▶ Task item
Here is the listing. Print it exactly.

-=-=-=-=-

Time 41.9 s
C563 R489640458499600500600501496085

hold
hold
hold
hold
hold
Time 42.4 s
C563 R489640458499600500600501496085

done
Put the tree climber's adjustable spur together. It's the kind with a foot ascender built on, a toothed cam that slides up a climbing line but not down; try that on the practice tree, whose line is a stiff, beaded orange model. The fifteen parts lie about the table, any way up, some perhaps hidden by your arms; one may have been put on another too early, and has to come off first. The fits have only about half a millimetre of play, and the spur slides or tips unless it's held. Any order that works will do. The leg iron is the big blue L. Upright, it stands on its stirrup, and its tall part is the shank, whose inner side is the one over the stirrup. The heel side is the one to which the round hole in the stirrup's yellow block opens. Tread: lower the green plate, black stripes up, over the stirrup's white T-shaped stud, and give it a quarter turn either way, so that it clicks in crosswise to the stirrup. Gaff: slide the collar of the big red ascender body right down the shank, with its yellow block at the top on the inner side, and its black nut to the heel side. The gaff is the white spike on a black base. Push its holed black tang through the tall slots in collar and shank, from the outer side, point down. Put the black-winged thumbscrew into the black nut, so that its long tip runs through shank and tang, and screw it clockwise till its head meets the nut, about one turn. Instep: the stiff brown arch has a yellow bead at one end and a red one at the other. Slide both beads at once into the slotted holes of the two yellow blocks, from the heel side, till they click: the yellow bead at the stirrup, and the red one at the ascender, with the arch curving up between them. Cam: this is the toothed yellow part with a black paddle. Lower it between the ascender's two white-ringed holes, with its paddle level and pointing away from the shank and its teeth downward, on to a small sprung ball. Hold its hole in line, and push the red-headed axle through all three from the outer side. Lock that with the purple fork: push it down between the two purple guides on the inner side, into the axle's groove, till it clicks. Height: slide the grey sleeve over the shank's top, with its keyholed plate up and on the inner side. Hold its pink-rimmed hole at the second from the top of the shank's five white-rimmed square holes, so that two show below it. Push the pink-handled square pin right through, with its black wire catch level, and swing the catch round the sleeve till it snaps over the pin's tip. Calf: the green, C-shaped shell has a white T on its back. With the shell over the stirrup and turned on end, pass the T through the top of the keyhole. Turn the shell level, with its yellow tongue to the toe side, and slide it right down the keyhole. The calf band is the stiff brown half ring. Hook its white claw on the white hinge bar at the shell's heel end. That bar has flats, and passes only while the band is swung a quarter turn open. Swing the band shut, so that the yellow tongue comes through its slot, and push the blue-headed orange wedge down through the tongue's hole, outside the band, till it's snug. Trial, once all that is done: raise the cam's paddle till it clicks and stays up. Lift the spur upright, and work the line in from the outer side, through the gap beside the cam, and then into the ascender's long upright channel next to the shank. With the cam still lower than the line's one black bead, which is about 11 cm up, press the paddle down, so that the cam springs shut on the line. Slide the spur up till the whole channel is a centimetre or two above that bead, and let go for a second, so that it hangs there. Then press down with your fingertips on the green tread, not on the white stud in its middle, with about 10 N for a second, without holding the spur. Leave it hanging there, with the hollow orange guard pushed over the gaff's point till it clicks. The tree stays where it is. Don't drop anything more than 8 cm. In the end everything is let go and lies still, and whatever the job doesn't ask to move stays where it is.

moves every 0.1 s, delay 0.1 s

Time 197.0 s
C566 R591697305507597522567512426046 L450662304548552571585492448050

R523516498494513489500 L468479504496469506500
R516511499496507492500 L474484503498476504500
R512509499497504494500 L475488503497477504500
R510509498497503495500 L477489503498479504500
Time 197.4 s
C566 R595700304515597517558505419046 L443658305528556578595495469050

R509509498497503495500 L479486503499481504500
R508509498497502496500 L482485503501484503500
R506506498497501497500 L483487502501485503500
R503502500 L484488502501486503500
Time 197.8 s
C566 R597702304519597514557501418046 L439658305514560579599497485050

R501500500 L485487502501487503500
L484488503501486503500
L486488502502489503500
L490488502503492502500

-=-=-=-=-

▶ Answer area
Time 41.9 s
C563 R489640458499600500600501496085

hold
hold
hold
hold
hold
Time 42.4 s
C563 R489640458499600500600501496085

done
Put the tree climber's adjustable spur together. It's the kind with a foot ascender built on, a toothed cam that slides up a climbing line but not down; try that on the practice tree, whose line is a stiff, beaded orange model. The fifteen parts lie about the table, any way up, some perhaps hidden by your arms; one may have been put on another too early, and has to come off first. The fits have only about half a millimetre of play, and the spur slides or tips unless it's held. Any order that works will do. The leg iron is the big blue L. Upright, it stands on its stirrup, and its tall part is the shank, whose inner side is the one over the stirrup. The heel side is the one to which the round hole in the stirrup's yellow block opens. Tread: lower the green plate, black stripes up, over the stirrup's white T-shaped stud, and give it a quarter turn either way, so that it clicks in crosswise to the stirrup. Gaff: slide the collar of the big red ascender body right down the shank, with its yellow block at the top on the inner side, and its black nut to the heel side. The gaff is the white spike on a black base. Push its holed black tang through the tall slots in collar and shank, from the outer side, point down. Put the black-winged thumbscrew into the black nut, so that its long tip runs through shank and tang, and screw it clockwise till its head meets the nut, about one turn. Instep: the stiff brown arch has a yellow bead at one end and a red one at the other. Slide both beads at once into the slotted holes of the two yellow blocks, from the heel side, till they click: the yellow bead at the stirrup, and the red one at the ascender, with the arch curving up between them. Cam: this is the toothed yellow part with a black paddle. Lower it between the ascender's two white-ringed holes, with its paddle level and pointing away from the shank and its teeth downward, on to a small sprung ball. Hold its hole in line, and push the red-headed axle through all three from the outer side. Lock that with the purple fork: push it down between the two purple guides on the inner side, into the axle's groove, till it clicks. Height: slide the grey sleeve over the shank's top, with its keyholed plate up and on the inner side. Hold its pink-rimmed hole at the second from the top of the shank's five white-rimmed square holes, so that two show below it. Push the pink-handled square pin right through, with its black wire catch level, and swing the catch round the sleeve till it snaps over the pin's tip. Calf: the green, C-shaped shell has a white T on its back. With the shell over the stirrup and turned on end, pass the T through the top of the keyhole. Turn the shell level, with its yellow tongue to the toe side, and slide it right down the keyhole. The calf band is the stiff brown half ring. Hook its white claw on the white hinge bar at the shell's heel end. That bar has flats, and passes only while the band is swung a quarter turn open. Swing the band shut, so that the yellow tongue comes through its slot, and push the blue-headed orange wedge down through the tongue's hole, outside the band, till it's snug. Trial, once all that is done: raise the cam's paddle till it clicks and stays up. Lift the spur upright, and work the line in from the outer side, through the gap beside the cam, and then into the ascender's long upright channel next to the shank. With the cam still lower than the line's one black bead, which is about 11 cm up, press the paddle down, so that the cam springs shut on the line. Slide the spur up till the whole channel is a centimetre or two above that bead, and let go for a second, so that it hangs there. Then press down with your fingertips on the green tread, not on the white stud in its middle, with about 10 N for a second, without holding the spur. Leave it hanging there, with the hollow orange guard pushed over the gaff's point till it clicks. The tree stays where it is. Don't drop anything more than 8 cm. In the end everything is let go and lies still, and whatever the job doesn't ask to move stays where it is.

moves every 0.1 s, delay 0.1 s

Time 197.0 s
C566 R591697305507597522567512426046 L450662304548552571585492448050

R523516498494513489500 L468479504496469506500
R516511499496507492500 L474484503498476504500
R512509499497504494500 L475488503497477504500
R510509498497503495500 L477489503498479504500
Time 197.4 s
C566 R595700304515597517558505419046 L443658305528556578595495469050

R509509498497503495500 L479486503499481504500
R508509498497502496500 L482485503501484503500
R506506498497501497500 L483487502501485503500
R503502500 L484488502501486503500
Time 197.8 s
C566 R597702304519597514557501418046 L439658305514560579599497485050

R501500500 L485487502501487503500
L484488503501486503500
L486488502502489503500
L490488502503492502500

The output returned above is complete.